SMK m. 4’te ayırt edicilik unsuru tanımlanmamış, ancak bir işaretin bir teşebbüsün malını/hizmetini diğer teşebbüslerin mal/hizmetinden ayırt etmeyi sağlamaması hâlinde, o işaretin ayırt edici olarak kabul edilemeyeceği ifade edilmiştir.

Ayırt edicilik, markanın en önemli özelliği3 , tescilinde ise belirleyici unsurudur. Bu unsur, malın/hizmetin diğerlerinden ayırt edilmesine hizmet etmektedir. Diğer bir ifadeyle marka, teşebbüslerin değil; teşebbüslerin ürettiği, ticaretini yaptıkları mal/hizmetlerin ayırt edici unsurudur4 .

Ayırt ediciliğin araştırılmasında, fikri mülkiyet hukukunda yararlanılan kriterlere başvurmak ve “hususiyet” aramak gerekli değildir. Zira marka tescili ile sahip olunan hak, yaratıcılık sonunda kazanılmamaktadır5 . Bu nedenle, hususiyet ya da orijinallik bir işaretin ayırt ediciliğini güçlendiren etkenlerden biri olarak değerlendirilmelidir.

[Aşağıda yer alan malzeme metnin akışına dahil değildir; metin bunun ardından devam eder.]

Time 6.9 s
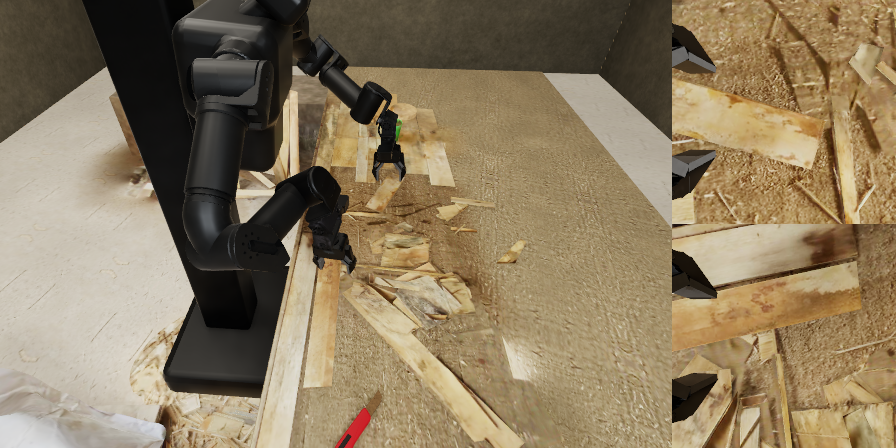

Markalarda ayırt edici niteliğe verilen önemin gerekçesi, bilinçli alım tercihi yapabilmeleri için tüketici kitlesine bilgi sağlaması yani bir anlamda kamu yararına işlev görmeleri, emeğin korunması ve doğruluk ilkeleridir. Anglo Amerikan hukukunda, ayırt edici işareti benimsemekle onun asıl sahibinin yarattığı ve işaretle sembol hâline gelmiş itibarından bir başkasının yararlanamayacağı ifade edilmektedir6 . Türk hukukunda da, aynı prensip kabul edilmekte, hukukun temel ilkesi olan Türk Medeni Kanunu (TMK) m. 2’de belirtilen “Herkes, haklarını kullanırken ve borçlarını yerine getirirken dürüstlük kurallarına uymak zorundadır. Bir hakkın açıkça kötüye kullanılmasını hukuk düzeni korumaz” hükmü ve Türk Ticaret Kanunu (TTK) m. 54 vd. yer alan haksız rekabete ilişkin hükümler buna karşılık gelmektedir7 .

Ayırt edici nitelik tespitinde açık, net koşullar, kurallar ve ölçütler söz konusu olmadığından, somut olayın özelliklerine göre değerlendirme yapılması gerekmektedir. Konunun tespitine yardımcı olabilmesi açısından önem arz ettiği düşünülen belli başlı kriterlere aşağıda yer verilmiştir.